Советский язык — и в этом его сила — создает иллюзию симбиоза между властью и управляемыми, рождает чувство единства по отношению к внешнему миру. Советский язык становится отличительной чертой «своих», которые — в отличие от «иностранцев» — способны понимать «с полуслова», «между строк». Власть становится родной, ее противники — врагами. «Диссиденты» начинают говорить на советском языке.

Леонид Брежнев был возмущен «изменой» Дубчека, увидев ее прежде всего в том, что Генеральный Секретарь ЧКП стал говорить «иначе»: «Еще в январе я сделал несколько замечаний к твоему выступлению — упрекал Брежнев Дубчека, — я обратил твое внимание на то, что некоторые формулировки неверны. А ты их оставил! Да разве можно так работать?» Дубчек, окончивший советскую партийную школу, совершил тягчайшее преступление — изменил Слову.

В 1914 г. Франц Кафка написал рассказ «В исправительной колонии». В непонятном, поразительном прозрении он увидел то, что случится в будущем. Рассказ Кафки можно рассматривать, как гениальную параболу советского языка. В исправительной колонии применяется только одна форма наказания: особая машина выкалывает на теле осужденного приговор. Заключенному не объявляют приговора, он, по выражению офицера-палача, «узнает его собственным телом», Приговор пишется на бумаге, а потом переводится на тело, особыми буквами: «…Эти буквы не могут быть простыми, ведь они должны убивать не сразу, а в среднем через 12 часов; переломный час по расчету — шестой.
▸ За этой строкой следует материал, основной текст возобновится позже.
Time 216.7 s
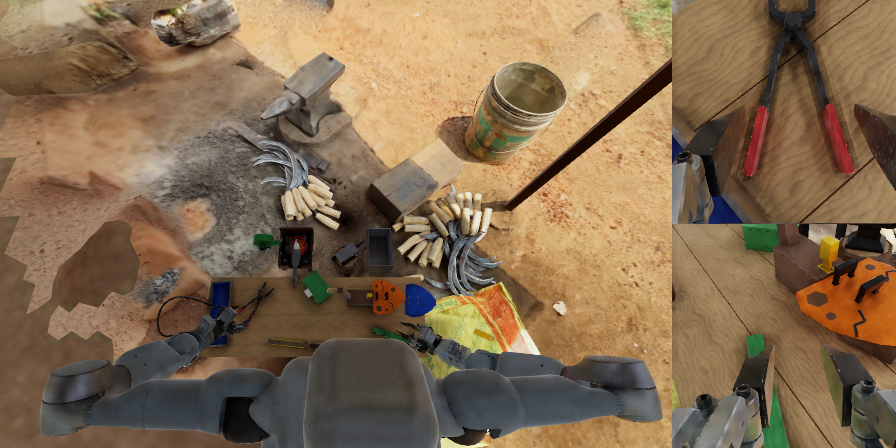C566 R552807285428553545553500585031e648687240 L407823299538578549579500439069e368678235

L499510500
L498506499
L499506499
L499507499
Поэтому надпись в собственном смысле слова должна быть украшена множеством узоров…» После 6 часов непрерывных уколов приходит то, что офицер-палач называет «переломный час»: «…осужденный начинает разбирать надпись, он сосредоточивается, как бы прислушиваясь… осужденный разбирает ее своими ранами. Конечно, это большая работа, и ему требуется 6 часов для ее завершения. А потом борона целиком протыкает его и выбрасывает в яму…»

Вот так, укол за уколом сопровождая узорами, советский язык рисует на теле и в мозгу людей надпись, подготовленную логократами. Их цель — не прямое убийство, как в исправительной колонии, но — переделка человека.

В одной из самых страшных и самых значительных книг двадцатого века, в «Колымских рассказах» Варлама Шаламова, последний рассказ называется «Сентенция». Умиравшего от голода и непосильной работы героя чудом перевели на легкую работу. И человек начинает оживать. Шаламова бесстрашием великого писателя рассказывает, как возвращается человек к жизни. К нему возвращаются чувства — злость, бесстрашие, страх, жалость. Умиравший человек ограничивался словарем, состоявшим из нескольких самых необходимых слов. И вдруг к нему приходит слово: Сентенция. Он не знает его смысла, не помнит. Только через неделю он вспоминает значение слова «сентенция». Слово, которое стало для умиравшего человека признаком возрождения, означало — приговор. Как в рассказе Кафки — осужденный разбирает приговор своим телом. Радость, которую испытывает герой рассказа Шаламова, поняв смысл слова «сентенция», напоминает чувства осужденного в исправительной колонии: «Но как затихает преступник на шестом часу. Просветление мысли наступает и у самых тупых. Это начинается вокруг глаз. И оттуда распространяется… осужденный начинает разбирать надпись».

Человек начинает понимать советский язык. Он становится жителем Утопии.